Dr. Otsolig was so impressed by all the activities of nurses and by the neatness and cleanness of the Neidorf's
Prison that he decided to see some other prisons in Austria. Here is his description of the prison for men he
visited in Stein, 12 miles off Vienna. “The prison, which is a three storey building made of brick surrounded by a
stone wall, is situated on the bank of the Danube River. At a distance form the entrance to the prison a military
detachment has its watch-house with a few rifles in cases, while a handful of guards are watching around the wall.
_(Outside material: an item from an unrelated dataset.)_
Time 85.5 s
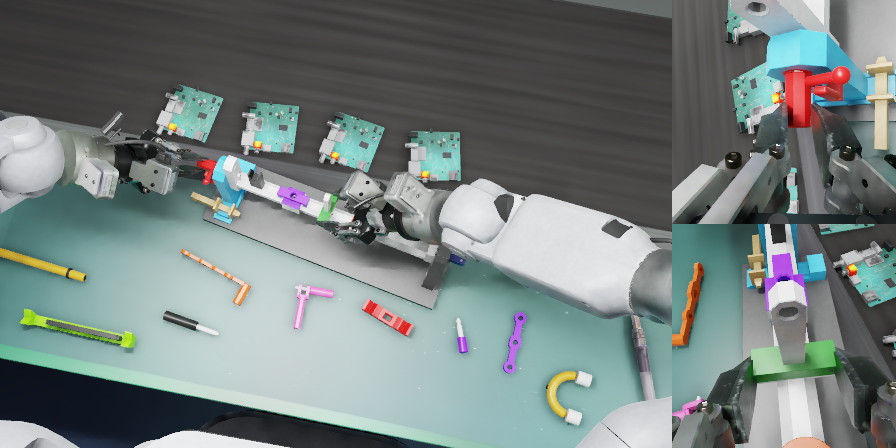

Insides the building there are some corridors with a number of doors leading to the cells for prisoners. We were
brought to a reception room and soon Leocazia, the Senior Nurse in charge of almost one thousand male prisoners
sentenced to different terms varying from one to ten years, joined us. The inmates were engaged in different
activities in rooms and halls. A few rows of looms were placed in one of the halls and a number of weavers were
weaving canvas. In a sewing workshop some other inmates were sewing different kinds of clothes, mostly for the
military purposes. Besides, the prison has a number of other workshops for shoemaking, lathe work, carpentry, etc.
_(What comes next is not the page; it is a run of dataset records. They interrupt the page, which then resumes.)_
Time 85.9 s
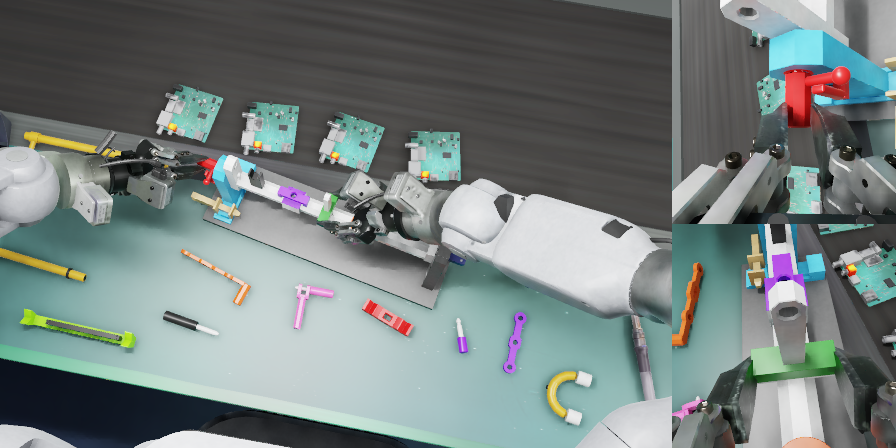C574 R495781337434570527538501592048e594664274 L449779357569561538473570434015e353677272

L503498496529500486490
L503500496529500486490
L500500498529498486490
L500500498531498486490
The chambers where the prisoners sleep have 20 to 40 beds in each. There is also a room with a spacious library
where the more educated and well behaved prisoners have an opportunity to read books in their free time. The prison
also has a school in a separate room equipped with long tables and benches, so that illiterate inmates can learn
how to read and write. A quite considerable number of prisoners take part in the prison's choir and there is also a
large group of inmates playing musical instruments, who have rehearsals in the school room when they are free from
other duties. Huge stockrooms are full with linen, clothes, different stuff for workshops, and the products made by
the prisoners. Everything is kept in such a perfect order that one might think he was not in a prison but in a
deluxe shop. Two nurses, who work in a special office, deal with bookkeeping and keep correspondence with the
suppliers of different materials for workshops and the buyers of the goods produced in prison. Although the office
is packed with heaps of different books and papers, everything is performed with ultimate accuracy.